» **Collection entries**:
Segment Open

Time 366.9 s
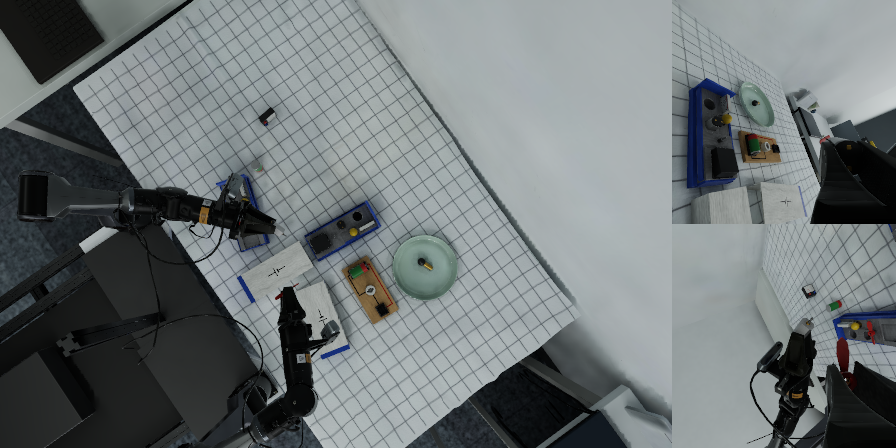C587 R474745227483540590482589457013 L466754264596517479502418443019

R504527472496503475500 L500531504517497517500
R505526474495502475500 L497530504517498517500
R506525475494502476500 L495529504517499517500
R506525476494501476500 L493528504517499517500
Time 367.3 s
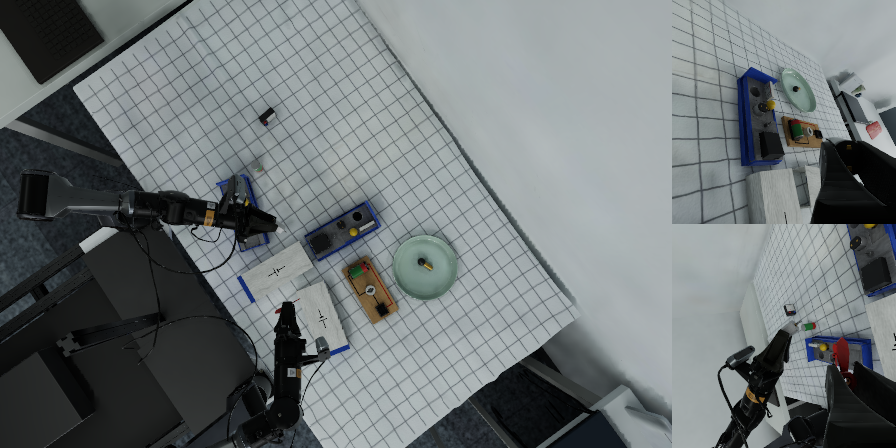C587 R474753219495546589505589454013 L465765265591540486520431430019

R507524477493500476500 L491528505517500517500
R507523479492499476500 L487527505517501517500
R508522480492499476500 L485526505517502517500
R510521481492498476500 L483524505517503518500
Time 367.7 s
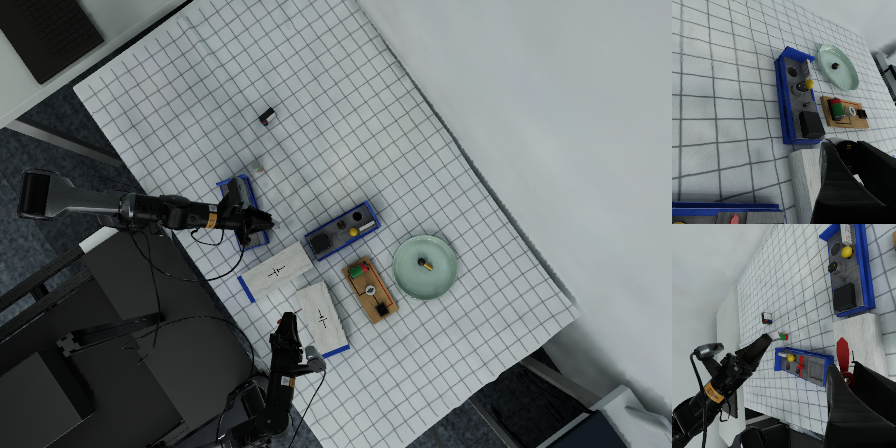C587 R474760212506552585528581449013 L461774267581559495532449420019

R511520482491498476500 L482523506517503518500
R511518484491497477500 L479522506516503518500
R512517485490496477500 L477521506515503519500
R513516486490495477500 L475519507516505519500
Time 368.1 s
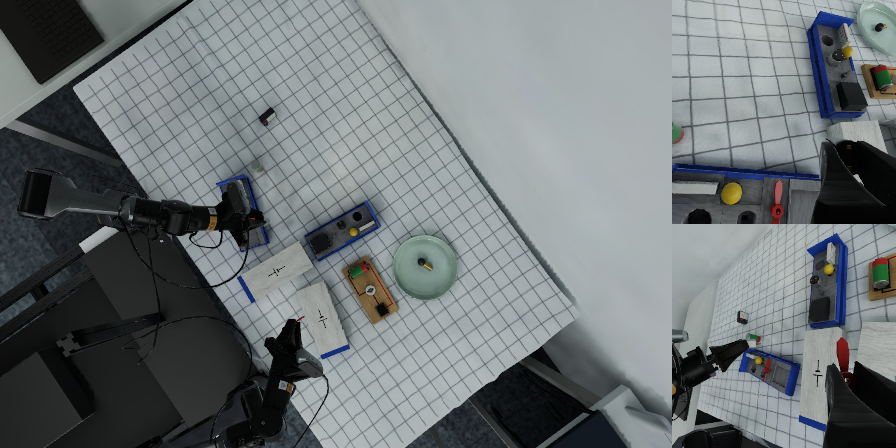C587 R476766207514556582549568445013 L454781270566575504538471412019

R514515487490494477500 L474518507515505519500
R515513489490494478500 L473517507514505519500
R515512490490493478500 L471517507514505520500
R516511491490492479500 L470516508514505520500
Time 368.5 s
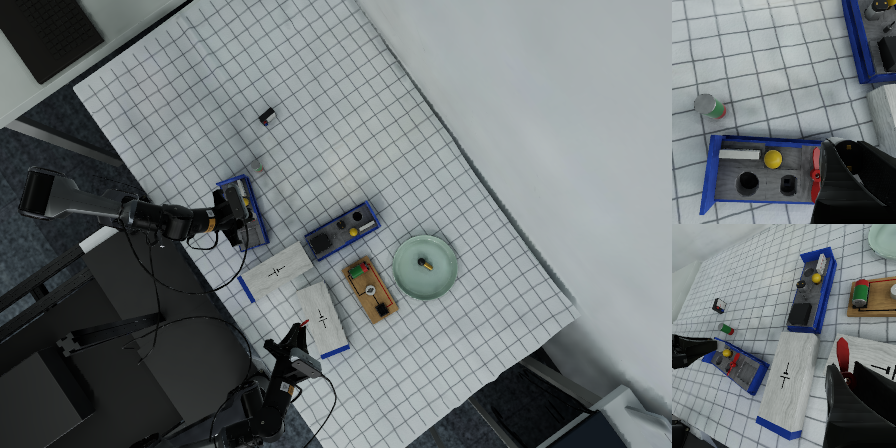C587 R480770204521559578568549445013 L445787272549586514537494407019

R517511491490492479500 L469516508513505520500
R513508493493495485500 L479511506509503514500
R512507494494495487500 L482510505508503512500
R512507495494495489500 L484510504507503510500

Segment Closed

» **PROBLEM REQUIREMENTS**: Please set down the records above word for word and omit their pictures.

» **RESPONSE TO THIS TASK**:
Time 366.9 s
C587 R474745227483540590482589457013 L466754264596517479502418443019

R504527472496503475500 L500531504517497517500
R505526474495502475500 L497530504517498517500
R506525475494502476500 L495529504517499517500
R506525476494501476500 L493528504517499517500
Time 367.3 s
C587 R474753219495546589505589454013 L465765265591540486520431430019

R507524477493500476500 L491528505517500517500
R507523479492499476500 L487527505517501517500
R508522480492499476500 L485526505517502517500
R510521481492498476500 L483524505517503518500
Time 367.7 s
C587 R474760212506552585528581449013 L461774267581559495532449420019

R511520482491498476500 L482523506517503518500
R511518484491497477500 L479522506516503518500
R512517485490496477500 L477521506515503519500
R513516486490495477500 L475519507516505519500
Time 368.1 s
C587 R476766207514556582549568445013 L454781270566575504538471412019

R514515487490494477500 L474518507515505519500
R515513489490494478500 L473517507514505519500
R515512490490493478500 L471517507514505520500
R516511491490492479500 L470516508514505520500
Time 368.5 s
C587 R480770204521559578568549445013 L445787272549586514537494407019

R517511491490492479500 L469516508513505520500
R513508493493495485500 L479511506509503514500
R512507494494495487500 L482510505508503512500
R512507495494495489500 L484510504507503510500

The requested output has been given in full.